ÉPOCA – A maior parte da população brasileira vive em cidades. Milhões de pessoas moram longe de qualquer ambiente natural. Como as crianças podem ter acesso à natureza?
Laís – Estamos falando de uma mudança grande, que depende de vários agentes. Depende da escola, da família, do poder público. As cidades em geral não são planejadas. Vão se urbanizando em detrimento das áreas verdes. A gente precisa de políticas públicas que garantam a ampliação e a preservação das áreas verdes existentes. E de garantias de acesso democrático a essas áreas. Muita gente imagina que para se conectar com a natureza é preciso viajar para longe. Mas o contato com a natureza pode começar no quintal de casa. A árvore da calçada pode ser um ambiente completo para brincar. Basta o adulto permitir que a criança tome banho de chuva ou brinque na poça de água na rua.
ÉPOCA – E os riscos de se perder no mato, cair da árvore, se contaminar com água suja da poça na rua?
Laís – A gente associa natureza a doença e risco. Se brincar na areia, vai sujar. Se subir na árvore, vai cair. Em vez de proibir, podemos ter outra abordagem. Se a criança pede para subir numa árvore ou escalar uma pedra, o adulto responsável pode devolver a pergunta: “Vamos ver se você consegue?”. Ter uma atitude positiva. Ficar do lado ajudando. Faz parte da descoberta da autonomia da criança.
ÉPOCA – Para essa conexão com a natureza, tanto faz ser um área selvagem ou um jardim urbano gramado?

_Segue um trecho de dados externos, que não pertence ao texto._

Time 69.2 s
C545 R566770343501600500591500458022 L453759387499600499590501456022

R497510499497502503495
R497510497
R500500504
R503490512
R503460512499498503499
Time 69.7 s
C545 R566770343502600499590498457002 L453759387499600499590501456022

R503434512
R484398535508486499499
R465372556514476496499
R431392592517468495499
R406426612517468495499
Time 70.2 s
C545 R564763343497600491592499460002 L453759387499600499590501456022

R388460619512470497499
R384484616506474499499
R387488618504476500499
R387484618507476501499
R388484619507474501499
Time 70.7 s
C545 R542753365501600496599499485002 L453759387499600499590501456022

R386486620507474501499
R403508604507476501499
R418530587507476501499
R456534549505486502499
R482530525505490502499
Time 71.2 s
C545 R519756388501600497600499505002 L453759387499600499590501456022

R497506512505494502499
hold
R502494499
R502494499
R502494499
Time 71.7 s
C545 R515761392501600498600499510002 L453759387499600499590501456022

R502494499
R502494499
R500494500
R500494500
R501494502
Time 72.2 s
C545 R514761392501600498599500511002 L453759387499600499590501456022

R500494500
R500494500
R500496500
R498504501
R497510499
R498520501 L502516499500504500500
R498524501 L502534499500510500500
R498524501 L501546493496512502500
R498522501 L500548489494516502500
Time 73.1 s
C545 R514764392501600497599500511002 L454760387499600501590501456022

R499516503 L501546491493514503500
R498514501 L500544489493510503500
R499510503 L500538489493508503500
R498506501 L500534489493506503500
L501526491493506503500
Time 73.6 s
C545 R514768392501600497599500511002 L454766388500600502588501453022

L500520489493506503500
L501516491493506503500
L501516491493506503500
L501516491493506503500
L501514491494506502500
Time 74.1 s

Laís – Quanto maior a biodiversidade, melhor. Num mundo ideal, as crianças deveriam ter a experiência de uma floresta de verdade, nativa, com espécies diversas. Na escola, por exemplo, seria ótimo ter um quintal com árvores, algumas frutíferas, mangueira com água para molhar… maiores possibilidades. Mas a gente tem de trabalhar com o que tem. Primeiro, precisamos garantir que alguma natureza exista. Se não tem como tirar o cimento do pátio da escola e ao menos colocar grama, há alternativas. Em Novo Hamburgo, uma escola fez um acordo com a igreja próxima, que tem um pomar enorme. Aí as crianças saem algumas vezes por semana para brincar no jardim da igreja. Eles começaram um lindo trabalho de desemparedamento das crianças.